By Caitlin Sargent:
As a physio I, along with many of my clients, expect I would rarely suffer injuries. As an elite athlete though it is kind of considered part of the deal. While it would be nice to always prevent all injuries, the nature of everyone’s lives is that at some point we are often going to accumulate too much strain and experience some degree of stiffness, pain or injury. It may be a slow gradual onset of tightness and discomfort when sitting in front of the computer or, as in my case, it may be a hamstring tear whilst competing at State Championships in front of a crowd. And yes there is photo evidence.
Acute injury management
Most people are familiar with basic injury management – relative rest (ie don’t do the things that hurt), ice to reduce the inflammation and reduce the pain, compression to minimise swelling and aid in blood flow, elevation again to minimise swelling in the area. What does not often get discussed as part of this process, is the psychological management. “Where did this come from?” “How long will it take to get better?” “Will I ever be the same again?” “Is this going to impact my ability to work?”… The thoughts and questions can be an unhelpful spiral.
Sometimes, being a physio in these instances is helpful – for example, my lower back had been tight that week so I was not entirely surprised when I felt my hamstring tear. However as a physio I also felt irresponsible and embarrassed that I had ignored what I thought was a minor tightness and let it become a far more significant injury. It is important to know, that all kinds of thoughts and emotions are normal when experiencing an injury. However getting caught up in them, is usually not helpful (and can actually make our pain worse). Almost all injuries will make a full recovery and if you follow medical/physio advice, a majority of common injuries will be noticeably better in 2-6 weeks.
Given my profession, I am somewhat biased – however I truly believe that good physiotherapy management and care can significantly speed up the recovery time for injuries. In my own case, after my hamstring tear, I had physio multiple times a week for a number of weeks. Given that the sciatic nerve runs through the hamstring, there was significant nerve irritation and early stage (first 10 days) treatment focused on this. Once the nerve irritation was settled down, we were able to do a fully body assessment and testing which found that T11 (a mid-back joint) made the most improvements to my hamstring length, hamstring strength and lower back range of motion. While it was frustrating to have my running training hampered, it was very comforting to see objective improvements happening in each session – giving me confidence that I would be able to return to training soon. I was able to modify my training to maintain as much fitness as possible, whilst also not impeding my recovery.

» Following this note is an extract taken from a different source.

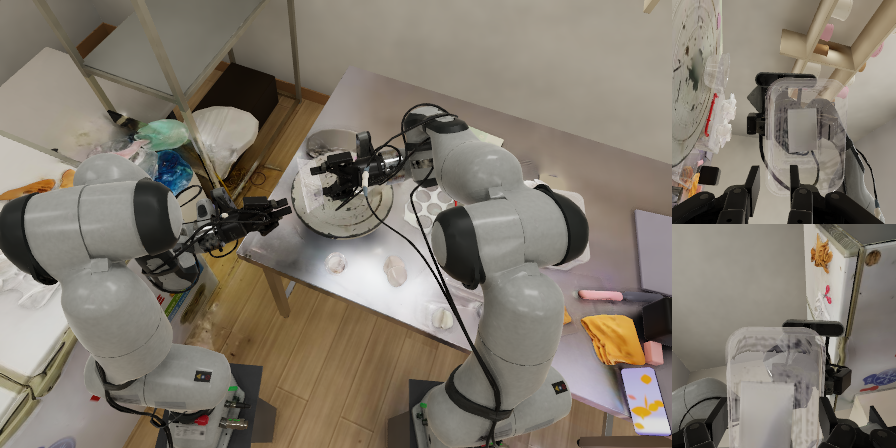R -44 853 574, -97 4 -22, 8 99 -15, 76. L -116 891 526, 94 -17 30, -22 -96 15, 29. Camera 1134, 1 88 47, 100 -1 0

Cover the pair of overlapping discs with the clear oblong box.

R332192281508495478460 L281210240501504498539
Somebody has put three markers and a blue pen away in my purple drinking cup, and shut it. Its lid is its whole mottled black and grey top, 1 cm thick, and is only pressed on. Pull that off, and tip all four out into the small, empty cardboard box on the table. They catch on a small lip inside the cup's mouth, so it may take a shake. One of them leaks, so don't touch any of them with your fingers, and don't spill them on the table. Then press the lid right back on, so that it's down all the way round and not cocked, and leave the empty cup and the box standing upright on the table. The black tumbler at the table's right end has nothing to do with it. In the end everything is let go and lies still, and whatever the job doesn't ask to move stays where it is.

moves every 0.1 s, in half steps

I have experienced a variety of injuries during my time as an athlete and I can confidently say it never gets “easy”. There are always frustrations, worries and negative thoughts. However I have found that by putting my energy into what I can do to get better (getting enough sleep, doing my self-releases, avoiding aggravating activities) and focusing on what training I can do (rather than what I can’t do) – I am able to minimise the impact of those negative thoughts. It allows me to see the injury as just another challenge in the life of an athlete – an opportunity for growth that will make me a better athlete, human and physio.